La Bible n’est pas un système scientifique, nous avertissent les exégètes. Assurément.
Mais comme nous le verrons au cours des prochains articles, la Bible nous enseigne l’authentique sentiment de révérence que suscitent aussi les premiers regards portés par la science sur notre passé. C’est bien le même saisissement que nous éprouvons en lisant la Bible et en découvrant les faits. Et de même que le récit biblique est rempli d’épisodes mystérieux, de même la simplicité imaginée par les premiers savants a disparu devant les découvertes de leurs successeurs. Comme d’habitude en science, les progrès de la préhistoire et surtout de la paléontologie (la science des fossiles) nous révèlent d’abord l’étendue de notre ignorance.

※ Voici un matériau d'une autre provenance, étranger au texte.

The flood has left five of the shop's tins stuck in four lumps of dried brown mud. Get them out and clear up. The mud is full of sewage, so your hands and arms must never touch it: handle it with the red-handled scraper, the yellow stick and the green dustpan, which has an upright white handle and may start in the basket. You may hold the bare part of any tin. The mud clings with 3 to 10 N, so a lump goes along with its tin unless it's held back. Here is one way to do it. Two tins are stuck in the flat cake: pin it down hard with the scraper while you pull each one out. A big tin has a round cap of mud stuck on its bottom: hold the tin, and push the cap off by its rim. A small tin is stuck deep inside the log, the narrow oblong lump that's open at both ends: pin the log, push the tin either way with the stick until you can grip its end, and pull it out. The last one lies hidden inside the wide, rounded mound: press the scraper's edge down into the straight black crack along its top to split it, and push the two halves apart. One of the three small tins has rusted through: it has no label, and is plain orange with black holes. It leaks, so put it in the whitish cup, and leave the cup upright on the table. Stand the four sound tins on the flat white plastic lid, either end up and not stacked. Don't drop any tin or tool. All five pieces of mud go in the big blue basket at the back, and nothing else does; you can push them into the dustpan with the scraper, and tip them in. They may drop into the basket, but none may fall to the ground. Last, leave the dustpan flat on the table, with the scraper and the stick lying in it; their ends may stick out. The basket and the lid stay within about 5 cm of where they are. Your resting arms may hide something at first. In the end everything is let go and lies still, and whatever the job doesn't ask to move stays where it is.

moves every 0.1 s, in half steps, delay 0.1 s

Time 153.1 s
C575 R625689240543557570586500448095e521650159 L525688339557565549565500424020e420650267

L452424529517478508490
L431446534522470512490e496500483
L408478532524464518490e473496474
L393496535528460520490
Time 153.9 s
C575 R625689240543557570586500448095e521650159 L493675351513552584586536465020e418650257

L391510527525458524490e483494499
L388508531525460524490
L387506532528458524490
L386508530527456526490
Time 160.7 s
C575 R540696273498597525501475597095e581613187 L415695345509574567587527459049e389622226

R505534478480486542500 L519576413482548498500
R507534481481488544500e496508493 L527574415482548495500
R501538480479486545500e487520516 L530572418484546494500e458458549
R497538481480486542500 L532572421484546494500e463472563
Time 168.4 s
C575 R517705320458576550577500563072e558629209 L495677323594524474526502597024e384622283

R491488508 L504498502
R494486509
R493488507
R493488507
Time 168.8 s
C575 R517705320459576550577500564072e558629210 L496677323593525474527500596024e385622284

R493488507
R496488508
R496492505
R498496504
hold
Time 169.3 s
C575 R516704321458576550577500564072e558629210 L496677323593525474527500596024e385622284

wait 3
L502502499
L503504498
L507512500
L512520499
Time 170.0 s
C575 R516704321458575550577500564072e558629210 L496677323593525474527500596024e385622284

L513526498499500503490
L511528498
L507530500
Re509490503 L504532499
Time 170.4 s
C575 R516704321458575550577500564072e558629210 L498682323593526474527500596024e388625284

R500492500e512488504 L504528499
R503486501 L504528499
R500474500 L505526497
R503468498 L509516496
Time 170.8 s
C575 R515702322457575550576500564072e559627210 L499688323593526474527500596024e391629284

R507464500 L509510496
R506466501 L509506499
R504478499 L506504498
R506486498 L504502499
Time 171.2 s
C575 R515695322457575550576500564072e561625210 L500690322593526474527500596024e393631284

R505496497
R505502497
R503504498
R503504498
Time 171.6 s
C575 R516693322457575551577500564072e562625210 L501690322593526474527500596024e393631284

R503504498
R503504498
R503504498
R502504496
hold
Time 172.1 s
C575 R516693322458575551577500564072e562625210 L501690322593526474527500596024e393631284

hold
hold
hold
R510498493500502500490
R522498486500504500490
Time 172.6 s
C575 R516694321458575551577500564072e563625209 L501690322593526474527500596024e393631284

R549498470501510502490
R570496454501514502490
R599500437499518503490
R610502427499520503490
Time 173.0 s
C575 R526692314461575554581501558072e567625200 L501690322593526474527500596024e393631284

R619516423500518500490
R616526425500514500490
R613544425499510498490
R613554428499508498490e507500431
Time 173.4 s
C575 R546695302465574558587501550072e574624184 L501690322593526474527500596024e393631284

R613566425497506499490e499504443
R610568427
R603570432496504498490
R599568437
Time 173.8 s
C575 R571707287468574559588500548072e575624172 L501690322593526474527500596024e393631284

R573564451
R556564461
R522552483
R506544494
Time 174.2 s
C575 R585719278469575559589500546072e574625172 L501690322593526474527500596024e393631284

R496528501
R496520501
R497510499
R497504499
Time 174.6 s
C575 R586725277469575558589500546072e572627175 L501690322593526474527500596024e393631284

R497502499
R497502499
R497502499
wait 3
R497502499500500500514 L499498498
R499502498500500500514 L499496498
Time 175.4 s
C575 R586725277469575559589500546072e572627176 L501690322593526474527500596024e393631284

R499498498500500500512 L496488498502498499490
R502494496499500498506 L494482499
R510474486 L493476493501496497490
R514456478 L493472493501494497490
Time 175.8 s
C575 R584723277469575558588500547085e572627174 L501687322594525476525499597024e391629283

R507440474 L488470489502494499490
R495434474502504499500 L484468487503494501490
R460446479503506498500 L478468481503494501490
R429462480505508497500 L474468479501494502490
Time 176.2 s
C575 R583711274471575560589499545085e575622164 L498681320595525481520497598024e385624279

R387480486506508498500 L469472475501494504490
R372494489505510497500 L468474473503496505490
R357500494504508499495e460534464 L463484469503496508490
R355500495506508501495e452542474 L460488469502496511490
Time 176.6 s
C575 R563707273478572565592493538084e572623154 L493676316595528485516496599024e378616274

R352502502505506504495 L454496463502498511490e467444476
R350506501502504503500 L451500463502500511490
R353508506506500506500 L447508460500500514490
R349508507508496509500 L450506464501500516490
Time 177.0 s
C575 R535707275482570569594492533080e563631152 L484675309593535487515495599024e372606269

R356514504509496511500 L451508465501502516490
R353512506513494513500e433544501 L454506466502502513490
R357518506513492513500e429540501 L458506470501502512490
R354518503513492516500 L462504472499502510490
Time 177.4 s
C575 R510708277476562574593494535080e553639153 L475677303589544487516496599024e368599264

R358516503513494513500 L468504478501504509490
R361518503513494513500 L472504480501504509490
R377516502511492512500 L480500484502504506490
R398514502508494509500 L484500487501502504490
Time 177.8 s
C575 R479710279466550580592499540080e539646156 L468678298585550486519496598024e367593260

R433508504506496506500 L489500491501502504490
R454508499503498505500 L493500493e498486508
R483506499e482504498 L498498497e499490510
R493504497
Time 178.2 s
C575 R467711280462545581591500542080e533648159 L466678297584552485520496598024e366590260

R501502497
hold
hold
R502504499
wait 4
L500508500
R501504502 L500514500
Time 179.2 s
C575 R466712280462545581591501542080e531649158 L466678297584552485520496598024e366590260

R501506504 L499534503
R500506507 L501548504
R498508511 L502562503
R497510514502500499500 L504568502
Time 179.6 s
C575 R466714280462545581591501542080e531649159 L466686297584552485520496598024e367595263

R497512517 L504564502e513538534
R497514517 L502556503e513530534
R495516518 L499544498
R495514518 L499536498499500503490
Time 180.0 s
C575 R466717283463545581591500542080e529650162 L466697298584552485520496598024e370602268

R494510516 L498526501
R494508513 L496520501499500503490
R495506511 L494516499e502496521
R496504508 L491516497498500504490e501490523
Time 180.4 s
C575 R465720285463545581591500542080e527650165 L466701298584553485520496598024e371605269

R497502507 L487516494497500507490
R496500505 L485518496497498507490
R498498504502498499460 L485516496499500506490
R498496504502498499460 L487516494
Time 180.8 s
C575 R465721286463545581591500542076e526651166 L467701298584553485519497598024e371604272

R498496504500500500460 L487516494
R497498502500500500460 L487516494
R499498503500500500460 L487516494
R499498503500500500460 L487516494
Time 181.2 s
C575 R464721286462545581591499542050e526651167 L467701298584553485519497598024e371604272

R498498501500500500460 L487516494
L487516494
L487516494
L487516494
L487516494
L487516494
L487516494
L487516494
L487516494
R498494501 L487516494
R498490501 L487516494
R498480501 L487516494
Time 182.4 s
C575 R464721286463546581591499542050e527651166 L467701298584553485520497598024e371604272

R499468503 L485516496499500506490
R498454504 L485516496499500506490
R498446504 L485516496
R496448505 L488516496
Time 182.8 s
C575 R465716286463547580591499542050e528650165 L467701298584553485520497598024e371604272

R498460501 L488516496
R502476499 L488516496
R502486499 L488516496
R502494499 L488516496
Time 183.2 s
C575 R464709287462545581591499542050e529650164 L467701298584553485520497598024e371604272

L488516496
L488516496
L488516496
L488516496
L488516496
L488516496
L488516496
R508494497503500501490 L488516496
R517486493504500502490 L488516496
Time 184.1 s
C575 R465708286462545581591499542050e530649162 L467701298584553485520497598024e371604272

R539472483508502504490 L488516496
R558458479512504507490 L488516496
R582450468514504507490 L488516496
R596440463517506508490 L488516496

C’est une ignorance qui résonne au plus profond de la métaphysique, car elle périme l’image mesquine de lui-même où l’homme se complaît. L’homme est sorti de la préhistoire en se voyant petit. J’espère détruire cette illusion qui n’était pas humilité, mais mépris. L’homme n’est pas méprisable. Il n’est que perdu dans sa propre grandeur [9].
Aimé MICHEL
(a) Steven Weinberg : Les Trois Premières Minutes de l’univers (Éditions du Seuil, Paris 1976). Weinberg, professeur à Harvard, a reçu le prix Nobel en 1979. On n’est pas pour autant, Dieu merci, tenu de croire à ses « 3 premières minutes ».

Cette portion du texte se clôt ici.